– Я больше ничего не могу сделать, – отрешенно прервал ее Далмау. – Это единственный способ.
Брат и сестра несколько секунд молчали.
– И, если не считать моего обращения, чего он никогда не добьется, с какой стати заботится об анархистке этот… мерзкий, отвратительный буржуй? – снова спросила Монсеррат.
– Ради меня, – коротко ответил Далмау. – Ты моя сестра, а он меня ценит. Или, не знаю, нуждается во мне, это не важно. Я хочу одного: чтобы ты вышла отсюда.
Монсеррат сжала пересохшие губы и покачала головой:
– Прости, брат. Я останусь. Не выйду отсюда такой ценой. Пусть лучше меня насилуют эти ненасытные, пусть лучше я сгину здесь, чем поддамся шантажу буржуя, дерьмового святоши. Уважай мое решение.

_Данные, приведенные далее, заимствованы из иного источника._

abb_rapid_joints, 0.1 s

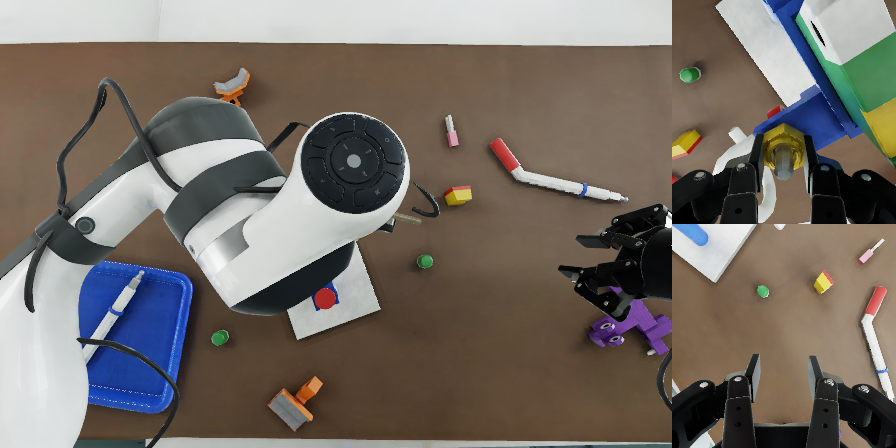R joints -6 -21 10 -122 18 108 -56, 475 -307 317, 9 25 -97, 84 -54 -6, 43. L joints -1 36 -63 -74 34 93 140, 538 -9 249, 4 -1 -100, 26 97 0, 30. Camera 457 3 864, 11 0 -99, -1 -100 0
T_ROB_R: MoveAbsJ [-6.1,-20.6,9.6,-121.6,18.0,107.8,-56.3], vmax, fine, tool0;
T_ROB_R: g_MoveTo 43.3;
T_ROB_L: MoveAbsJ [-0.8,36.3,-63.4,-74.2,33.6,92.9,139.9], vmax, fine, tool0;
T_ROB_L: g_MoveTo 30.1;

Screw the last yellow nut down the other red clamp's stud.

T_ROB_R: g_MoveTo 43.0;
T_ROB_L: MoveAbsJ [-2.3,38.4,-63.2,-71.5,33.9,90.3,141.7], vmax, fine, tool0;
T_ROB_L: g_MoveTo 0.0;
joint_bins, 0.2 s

«Как она хочет, – сетовал Далмау каждый раз, когда взвешивал в мыслях это ее утверждение, – чтобы я уважал решение, которое приведет ее к смерти? Какую победу одержит Монсеррат, если погибнет в гнусной тюрьме? Кому пойдет на пользу такая огромная жертва?»
Ее освободили. Ее ждал суд, дата которого еще не была назначена, но гарантии, которую дон Мануэль Бельо дал генерал-капитану, оказалось достаточно, чтобы Монсеррат не сочли нужным держать в предварительном заключении.

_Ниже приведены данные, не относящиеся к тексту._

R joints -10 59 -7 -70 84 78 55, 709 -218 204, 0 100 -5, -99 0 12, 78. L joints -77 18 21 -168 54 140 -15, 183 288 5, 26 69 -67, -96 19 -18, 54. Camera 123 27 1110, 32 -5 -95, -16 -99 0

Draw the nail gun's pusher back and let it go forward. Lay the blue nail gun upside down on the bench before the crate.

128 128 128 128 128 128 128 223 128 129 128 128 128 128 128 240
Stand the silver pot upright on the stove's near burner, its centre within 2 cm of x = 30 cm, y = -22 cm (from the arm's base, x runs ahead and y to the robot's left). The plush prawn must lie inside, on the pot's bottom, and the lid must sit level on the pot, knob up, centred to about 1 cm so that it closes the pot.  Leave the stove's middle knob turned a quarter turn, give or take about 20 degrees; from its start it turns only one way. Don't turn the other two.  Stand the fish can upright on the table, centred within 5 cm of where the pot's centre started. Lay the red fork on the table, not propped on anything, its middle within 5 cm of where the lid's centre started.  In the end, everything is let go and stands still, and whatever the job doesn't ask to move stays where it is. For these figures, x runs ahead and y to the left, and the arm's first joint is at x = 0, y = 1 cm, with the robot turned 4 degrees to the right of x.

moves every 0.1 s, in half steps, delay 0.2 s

Едва увидев брата в кабинете, где ей должны были вручить документы, Монсеррат схватила его за руку, отвела в сторонку и прошептала на ухо, правда, чуть громче, чем следовало:
– Как насчет катехизиса? Я говорила тебе, что не собираюсь…
Далмау жестом призвал ее к молчанию.
– Тебе не нужно будет ходить на уроки. Я решил этот вопрос, – заявил он безапелляционным тоном.
– Как? – спросила Монсеррат.
Что за важность, подумал он, как удалось ему этого добиться. Главное, сестра на свободе.
– Я убедил дона Мануэля, – соврал Далмау.
– Святоша уступил? – изумилась Монсеррат.
Далмау кивнул, в то время как все варианты развития событий, какие он прокручивал снова и снова, видя упрямство сестры, разом пришли ему на ум. Ясно, что дон Мануэль взбесится, если Монсеррат не придет на катехизис. То была чуть ли не главная цель в борьбе, открывающей учителю путь на небеса: обратить атеиста. Если он почует, что его обманули, сестру снова посадят: несколько слов генерал-капитану, и дело сделано. Но рядом с такой реальностью существовала другая, для Далмау куда более насущная: здоровье и жизнь сестры. Нет в мире таких принципов, такой идеологии, чтобы оправдать насилие и издевательства банды преступников, пусть даже Монсеррат и готова была терпеть это дальше. «Вытащи ее оттуда!» – взмолилась Хосефа, когда Далмау обрисовал ей ситуацию. Но мать хоть и умоляла, но не могла придумать, как потом обмануть дона Мануэля, и, когда сын обещал, что вызволит сестру, погрузилась в шитье, полагая возвращение Монсеррат уже свершившимся фактом. Обмануть сестру было просто: она готова была поверить всему, что ей скажут. Но так ли легко будет обмануть дона Мануэля?